Question

solve for the horizontal asymptote:

lim (√((x^2)+7x-2)) +x
x->-∞

Answer 1

what tools do you have at your disposal?

Answer 2

a scientific calculator?

Answer 3

lol, i meant what kind of math can you use
i think the best bet is to multiply top and bottom by the conjugate of the numerator

Answer 4

its like university calculus?
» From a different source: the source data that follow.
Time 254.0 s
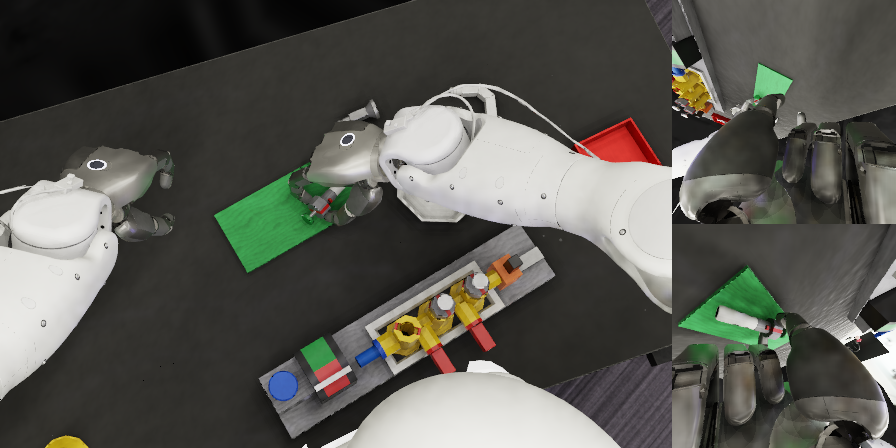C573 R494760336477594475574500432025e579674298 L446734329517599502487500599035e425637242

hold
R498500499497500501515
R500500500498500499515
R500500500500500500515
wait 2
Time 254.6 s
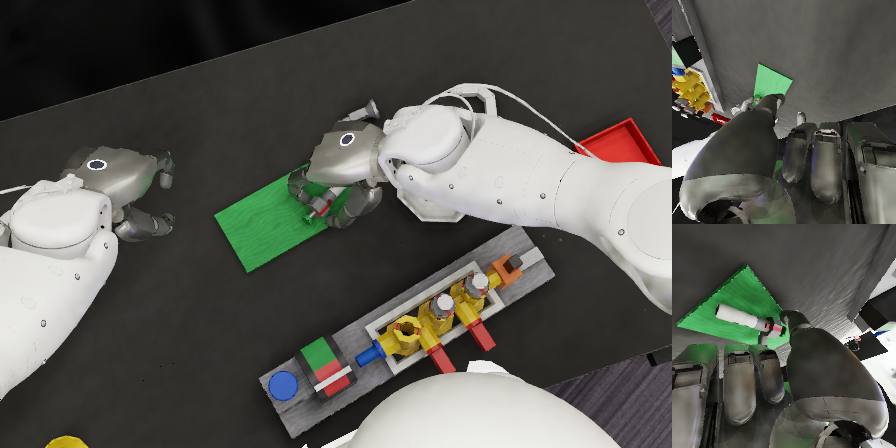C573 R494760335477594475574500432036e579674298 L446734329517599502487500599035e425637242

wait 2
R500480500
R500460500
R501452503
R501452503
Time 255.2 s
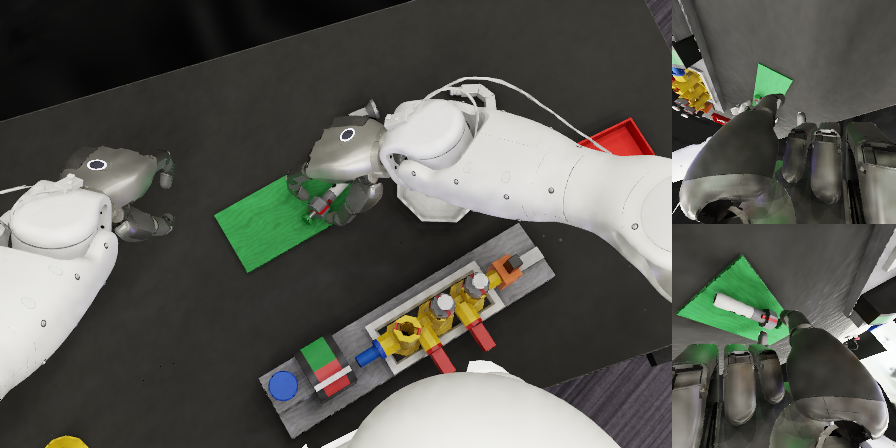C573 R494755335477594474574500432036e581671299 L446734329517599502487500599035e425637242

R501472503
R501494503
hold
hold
Lol
i tried conjugating by multiplying (√((x^2)+7x-2)) -x top and bottom

Answer 5

the conjugate is
\[\sqrt{x^2+7x-2}-x\]
when you multiply top and bottom you will get
\[\frac{x^2+7x+2-x^2}{\sqrt{x^2+7x-2}-x}\]
\[=\frac{7x+2}{\sqrt{x^2+7x+2}-x}\]

Answer 6

yup

Answer 7

now you want to compute the limit as \(x\to -\infty\)

Answer 8

i tried using the "divide everything by the highest power" method, and i got \[\frac{ 7+\frac{ 2 }{ x } }{ \sqrt{x ^{2}+7x+2}-x }\]

Answer 9

we can do this with our eyeballs, or do some calculation
eyeball method is to say that the numerator is degree 1, and is the denominator because \(\sqrt{x^2} -x\) looks like \(2x\) (since we are going to \(-\infty\) both are positive, then numerator is \(-7x\) so you get \(-\frac{7}{2}\)

Answer 10

ok we can do it that way too, but you have to divide the denominator by \(x\) as well

Answer 11

so inside the square root, i divide everything by X^2, and outside the square root, i divide the -x by x

Answer 12

yes but don't forget that you are going to minus infinity
so both the radical and(-x\) are positive, but the numerator will be negative
that is why it is \(-\frac{7}{2}\)

Answer 13

is there such thing as a -0?

Answer 14

nope

Answer 15

so 2/(-∞) is still 0

Answer 16

but i dont know what happens at the bottom

is it 1-0=1?

Answer 17

why do i divide the (-x) in the denominator by (-x)?

Answer 18

you don't

Answer 19

actually, if this is confusing, maybe it is best to divide everything by \(-x\)

Answer 20

ok let me try that

Answer 21

you have to keep track of the fact that it is the limit as x goes to minus infinity, not plus infinity
so both the radical in the denominator, and the term \(-x\) are positive, while the \(7x\) in the numerator is negative

Answer 22

it makes sense by dividing with (-x) but why?

Answer 23

because of what i wrote above

Answer 24

i am trying to think of a better way to explain it, but it is alluding me
that is why i like the eyeball method better
numerator is negative, denominator is positive,
numerator looks like \(-7x\) denominator looks like \(2x\)

Answer 25

but why is numerator negative? how do i determine that in other questions?

Answer 26

or perhaps a better way to explain would be this
take the negative of this whole thing, and then take the limit as x goes to \(+\infty\)

Answer 27

numerator is negative because you are going to minus infinity
x goes through numbers like -100,-1000,-1000000000 etc

Answer 28

so every time my limit is approaching x from the negative, i automatically assume the numerator to be negative?

Answer 29

well not every time, no
if it was say \(x^2\) then it would be positive no matter what

Answer 30

but in this case it is \(7x\) so it is negative for sure as \(x\to -\infty\)

Answer 31

oh yea!! that for sure. But when it is odd exponent, it will automatically be negative?

Answer 32

yes

Answer 33

THANK YOU SO MUCHHH!! :) that makes a whole lot sense now!

Answer 34

yw